No--they just aren't an applicable example. We're talking about art here.

And on that, the whole topic of drawing the line about what kind of pairing to write, or even whether to write an adaptation, isn't relevant to what we're talking about here. It's not about drawing a line anywhere, it's about refusing to learn anything. No one is telling a singer, "You must sing about X." They're saying, "Learn this-or-that style." It's a technical thing. The only writing equivalent would be saying, "I refuse to learn how to write a sonnet, because I don't believe in making poetry structured." It would have nothing to do with what the hypothetical sonnet is about in the first place--it's just refusing to learn something because it doesn't fit with one's lofty self-image, so you never get that into your head. Gravelly-voiced kid was willing to sing "Dancing Queen," but he was unwilling to learn to control his voice.

The point where I'd bring up patronage is simply that the current obsession with art as nothing but "self-expression" doesn't seem to be producing especially good art, honestly. Would Michelangelo really have been better if he'd just said, "Ah, screw the Sistine chapel, I'd rather do something else"? Would the Mona Lisa have been superior art if Leonardo had decided that he didn't really like this rich society snob and didn't have to do anything special? The trick with patronage is figuring out how to do the subject you're hired to do while making it your own. Presumably, you wouldn't have been taken on by the patron if he or she didn't care for your art. But that's on an entirely different question than my gravelly voiced friend, who's somehow or other managed to conflate artistic integrity with refusal to learn his art.
gabrielladusult From: gabrielladusult Date: January 26th, 2007 01:01 pm (UTC) (Link)
Second try on this comment...For some reason this post reminded me of the scene in Bull Durham where Kevin Costner tells Tim Robbins: Your shower shoes have fungus on them. You'll never make it to the bigs with fungus on your shower shoes. Think classy, you'll be classy. If you win 20 in the show, you can let the fungus grow back and the press'll think you're colorful. Until you win 20 in the show, however, it means you are a slob.

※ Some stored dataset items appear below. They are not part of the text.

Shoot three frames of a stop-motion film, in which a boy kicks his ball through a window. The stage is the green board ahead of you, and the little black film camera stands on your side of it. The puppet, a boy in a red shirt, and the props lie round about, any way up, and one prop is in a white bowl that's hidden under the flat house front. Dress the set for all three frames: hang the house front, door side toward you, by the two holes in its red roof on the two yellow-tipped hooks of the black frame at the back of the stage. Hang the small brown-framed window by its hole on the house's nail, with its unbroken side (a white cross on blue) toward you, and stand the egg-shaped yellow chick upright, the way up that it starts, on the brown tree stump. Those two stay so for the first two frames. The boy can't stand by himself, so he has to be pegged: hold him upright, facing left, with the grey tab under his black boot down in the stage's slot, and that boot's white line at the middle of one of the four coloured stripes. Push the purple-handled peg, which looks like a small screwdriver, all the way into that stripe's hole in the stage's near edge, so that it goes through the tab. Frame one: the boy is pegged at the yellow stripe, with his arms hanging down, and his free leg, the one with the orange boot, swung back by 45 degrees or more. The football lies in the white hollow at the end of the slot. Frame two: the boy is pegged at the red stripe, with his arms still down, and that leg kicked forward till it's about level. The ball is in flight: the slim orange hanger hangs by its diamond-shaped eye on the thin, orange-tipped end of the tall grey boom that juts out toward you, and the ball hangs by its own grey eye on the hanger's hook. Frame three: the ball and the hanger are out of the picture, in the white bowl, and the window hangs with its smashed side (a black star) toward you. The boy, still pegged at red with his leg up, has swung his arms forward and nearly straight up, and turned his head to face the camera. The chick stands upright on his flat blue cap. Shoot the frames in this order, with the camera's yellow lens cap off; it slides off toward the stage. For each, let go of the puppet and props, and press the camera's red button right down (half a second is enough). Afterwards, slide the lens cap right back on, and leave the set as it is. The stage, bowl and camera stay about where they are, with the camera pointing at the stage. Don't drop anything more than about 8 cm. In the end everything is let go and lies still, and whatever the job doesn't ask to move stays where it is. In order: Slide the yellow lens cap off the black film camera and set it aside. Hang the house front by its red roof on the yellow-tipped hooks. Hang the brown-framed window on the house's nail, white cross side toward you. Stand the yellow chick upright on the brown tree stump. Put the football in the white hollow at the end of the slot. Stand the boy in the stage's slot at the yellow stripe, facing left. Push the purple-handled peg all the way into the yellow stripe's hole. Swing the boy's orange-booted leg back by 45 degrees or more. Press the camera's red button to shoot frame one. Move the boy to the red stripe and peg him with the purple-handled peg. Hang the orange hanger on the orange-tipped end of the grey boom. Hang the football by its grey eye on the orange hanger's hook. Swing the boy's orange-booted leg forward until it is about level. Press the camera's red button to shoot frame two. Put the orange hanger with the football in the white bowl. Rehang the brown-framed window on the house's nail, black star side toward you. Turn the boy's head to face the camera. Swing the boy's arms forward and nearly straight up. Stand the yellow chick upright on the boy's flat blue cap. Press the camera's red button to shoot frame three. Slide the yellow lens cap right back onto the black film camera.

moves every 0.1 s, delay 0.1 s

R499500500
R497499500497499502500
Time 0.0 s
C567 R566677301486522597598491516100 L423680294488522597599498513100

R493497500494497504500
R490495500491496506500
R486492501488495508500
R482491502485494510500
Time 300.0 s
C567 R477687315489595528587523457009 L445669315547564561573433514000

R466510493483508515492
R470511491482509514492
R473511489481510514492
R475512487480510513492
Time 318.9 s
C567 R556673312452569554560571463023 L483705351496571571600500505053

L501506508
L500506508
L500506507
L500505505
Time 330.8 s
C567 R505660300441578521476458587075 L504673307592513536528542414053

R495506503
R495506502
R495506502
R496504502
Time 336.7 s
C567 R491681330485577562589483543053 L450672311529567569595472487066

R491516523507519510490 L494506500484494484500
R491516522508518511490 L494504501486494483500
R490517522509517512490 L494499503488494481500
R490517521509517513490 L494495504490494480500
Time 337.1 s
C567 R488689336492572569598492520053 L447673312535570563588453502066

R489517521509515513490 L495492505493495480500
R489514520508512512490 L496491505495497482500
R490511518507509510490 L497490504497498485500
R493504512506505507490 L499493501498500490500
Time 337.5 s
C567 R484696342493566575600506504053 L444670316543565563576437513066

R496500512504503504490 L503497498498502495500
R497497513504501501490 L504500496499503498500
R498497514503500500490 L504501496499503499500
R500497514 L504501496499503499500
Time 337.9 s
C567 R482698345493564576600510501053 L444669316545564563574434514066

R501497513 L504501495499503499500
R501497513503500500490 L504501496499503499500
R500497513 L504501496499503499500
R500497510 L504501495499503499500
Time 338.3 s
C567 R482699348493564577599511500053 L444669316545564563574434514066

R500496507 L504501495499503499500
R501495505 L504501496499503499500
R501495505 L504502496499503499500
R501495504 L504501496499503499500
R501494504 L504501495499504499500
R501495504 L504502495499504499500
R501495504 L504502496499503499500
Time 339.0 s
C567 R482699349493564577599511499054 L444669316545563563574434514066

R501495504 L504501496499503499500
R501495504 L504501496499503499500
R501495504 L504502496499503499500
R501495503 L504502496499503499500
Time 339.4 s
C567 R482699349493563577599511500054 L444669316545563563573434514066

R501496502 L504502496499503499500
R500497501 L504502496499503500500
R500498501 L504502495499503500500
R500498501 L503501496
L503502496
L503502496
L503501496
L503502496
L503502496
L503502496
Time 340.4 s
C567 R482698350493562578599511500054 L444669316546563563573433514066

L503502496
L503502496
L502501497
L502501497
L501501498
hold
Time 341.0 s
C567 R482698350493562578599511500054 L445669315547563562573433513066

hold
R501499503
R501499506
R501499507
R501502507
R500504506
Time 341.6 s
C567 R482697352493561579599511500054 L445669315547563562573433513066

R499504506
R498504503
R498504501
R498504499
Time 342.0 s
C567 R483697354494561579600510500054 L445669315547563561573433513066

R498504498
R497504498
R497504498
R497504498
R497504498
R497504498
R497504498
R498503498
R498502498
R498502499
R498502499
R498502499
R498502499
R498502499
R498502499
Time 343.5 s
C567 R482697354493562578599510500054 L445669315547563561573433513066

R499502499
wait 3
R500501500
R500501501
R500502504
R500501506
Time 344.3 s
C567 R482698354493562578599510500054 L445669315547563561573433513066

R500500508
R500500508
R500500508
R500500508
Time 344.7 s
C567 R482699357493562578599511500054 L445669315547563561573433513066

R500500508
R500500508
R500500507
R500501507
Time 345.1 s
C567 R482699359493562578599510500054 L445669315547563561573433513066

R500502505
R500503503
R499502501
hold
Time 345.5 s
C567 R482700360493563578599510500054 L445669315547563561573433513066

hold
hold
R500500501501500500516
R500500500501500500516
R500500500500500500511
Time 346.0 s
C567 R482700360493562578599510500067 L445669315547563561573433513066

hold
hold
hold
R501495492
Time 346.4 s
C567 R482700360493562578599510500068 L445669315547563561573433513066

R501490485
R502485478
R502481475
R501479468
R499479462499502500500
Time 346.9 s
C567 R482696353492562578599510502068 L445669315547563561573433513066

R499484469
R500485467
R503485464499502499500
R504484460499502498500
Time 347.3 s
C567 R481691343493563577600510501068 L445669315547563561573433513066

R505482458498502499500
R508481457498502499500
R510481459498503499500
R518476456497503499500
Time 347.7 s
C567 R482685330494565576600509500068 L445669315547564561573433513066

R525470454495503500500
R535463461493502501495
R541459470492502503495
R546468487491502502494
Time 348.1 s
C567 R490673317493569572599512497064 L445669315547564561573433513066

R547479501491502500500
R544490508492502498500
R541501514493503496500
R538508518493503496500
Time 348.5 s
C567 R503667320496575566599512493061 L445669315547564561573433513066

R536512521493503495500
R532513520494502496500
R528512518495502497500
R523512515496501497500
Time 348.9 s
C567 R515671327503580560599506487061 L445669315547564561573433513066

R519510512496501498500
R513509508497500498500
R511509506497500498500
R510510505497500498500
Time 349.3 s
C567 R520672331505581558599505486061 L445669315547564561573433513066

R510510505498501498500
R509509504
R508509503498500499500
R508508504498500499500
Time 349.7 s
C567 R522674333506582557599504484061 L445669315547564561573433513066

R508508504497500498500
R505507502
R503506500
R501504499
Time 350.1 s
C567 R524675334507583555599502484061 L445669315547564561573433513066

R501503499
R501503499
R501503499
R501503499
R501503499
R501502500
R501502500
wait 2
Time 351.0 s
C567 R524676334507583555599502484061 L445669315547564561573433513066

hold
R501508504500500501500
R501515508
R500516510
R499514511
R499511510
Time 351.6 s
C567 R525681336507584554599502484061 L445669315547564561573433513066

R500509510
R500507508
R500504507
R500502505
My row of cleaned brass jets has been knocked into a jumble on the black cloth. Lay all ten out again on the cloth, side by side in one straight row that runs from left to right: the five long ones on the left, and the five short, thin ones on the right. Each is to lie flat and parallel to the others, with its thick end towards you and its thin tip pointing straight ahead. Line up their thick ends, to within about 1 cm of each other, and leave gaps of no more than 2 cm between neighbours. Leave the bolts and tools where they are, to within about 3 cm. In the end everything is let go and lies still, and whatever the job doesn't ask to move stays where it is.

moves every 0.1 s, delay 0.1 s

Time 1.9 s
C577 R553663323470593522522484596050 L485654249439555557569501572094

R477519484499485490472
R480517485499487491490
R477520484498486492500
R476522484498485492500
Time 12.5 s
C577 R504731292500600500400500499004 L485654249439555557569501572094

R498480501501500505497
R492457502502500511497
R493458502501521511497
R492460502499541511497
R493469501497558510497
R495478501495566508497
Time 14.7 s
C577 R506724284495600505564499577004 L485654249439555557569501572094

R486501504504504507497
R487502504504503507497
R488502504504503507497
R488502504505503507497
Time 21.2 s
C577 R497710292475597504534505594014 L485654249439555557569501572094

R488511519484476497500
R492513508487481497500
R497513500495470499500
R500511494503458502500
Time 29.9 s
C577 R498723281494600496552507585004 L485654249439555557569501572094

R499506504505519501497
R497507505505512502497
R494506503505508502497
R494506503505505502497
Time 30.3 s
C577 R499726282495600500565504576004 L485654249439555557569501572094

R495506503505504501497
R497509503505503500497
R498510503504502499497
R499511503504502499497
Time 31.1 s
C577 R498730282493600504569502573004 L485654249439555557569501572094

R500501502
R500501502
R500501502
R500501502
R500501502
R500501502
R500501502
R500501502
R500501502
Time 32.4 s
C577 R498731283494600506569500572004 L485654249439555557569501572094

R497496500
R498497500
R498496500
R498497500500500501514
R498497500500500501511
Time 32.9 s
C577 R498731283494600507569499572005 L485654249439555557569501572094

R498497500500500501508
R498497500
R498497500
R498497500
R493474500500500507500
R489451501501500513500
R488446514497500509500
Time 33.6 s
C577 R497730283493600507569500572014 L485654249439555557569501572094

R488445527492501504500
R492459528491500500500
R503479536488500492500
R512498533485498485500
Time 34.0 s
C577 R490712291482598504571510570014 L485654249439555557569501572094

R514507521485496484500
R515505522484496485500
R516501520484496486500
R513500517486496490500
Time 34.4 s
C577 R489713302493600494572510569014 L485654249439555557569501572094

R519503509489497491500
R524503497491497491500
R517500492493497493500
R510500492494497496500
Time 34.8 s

And while I was looking that quote up I also found this one: Relax, all right? Don't try to strike everybody out. Strikeouts are boring! Besides that, they're fascist. Throw some ground balls - it's more democratic.

I think this is the same theme you are talking about. Costner's character is trying to teach the rookie to respect the game and how it is played so that he (Tim Robbins) can become a Major Leaguer.

Interesting connection.
veryshortlist From: veryshortlist Date: January 26th, 2007 05:28 pm (UTC) (Link)
I'm putting that book on my reading list. Thanks.
buongiornodaisy From: buongiornodaisy Date: January 27th, 2007 05:51 am (UTC) (Link)
I just wanted to say I adore your American Idol posts.
aeterna13 From: aeterna13 Date: January 28th, 2007 04:36 am (UTC) (Link)
As a composer, I'm totally connected to what you're saying. Right now, being a mere 21 years old and still an undergrad, I'm still finding my voice. Up until about a year ago, I was writing pretty exclusively in a quasi-romantic style that treaded the gray area between tonality and atonality, but recently I've been expanding and doing all different kinds of things. I've done some work with aleatory (or music with elements of chance) as well as some minimalism, and even all-out atonality. Honestly, I have no idea what my style is, but that doesn't worry me at all, especially since I want to go to grad school, and from what I hear, the admissions people are pretty big on variety and flexibility.

I remember following a link on TLC to an interview of Mary GrandPre, and she said that she didn't settle on her very distinctive style of illustration until well after she was out of school. Personally, I think her cover- and chapter-art for the Harry Potter books is simply gorgeous, and I doubt that there's any way she could have arrived at that without a whole lot of experience in other styles to back it up.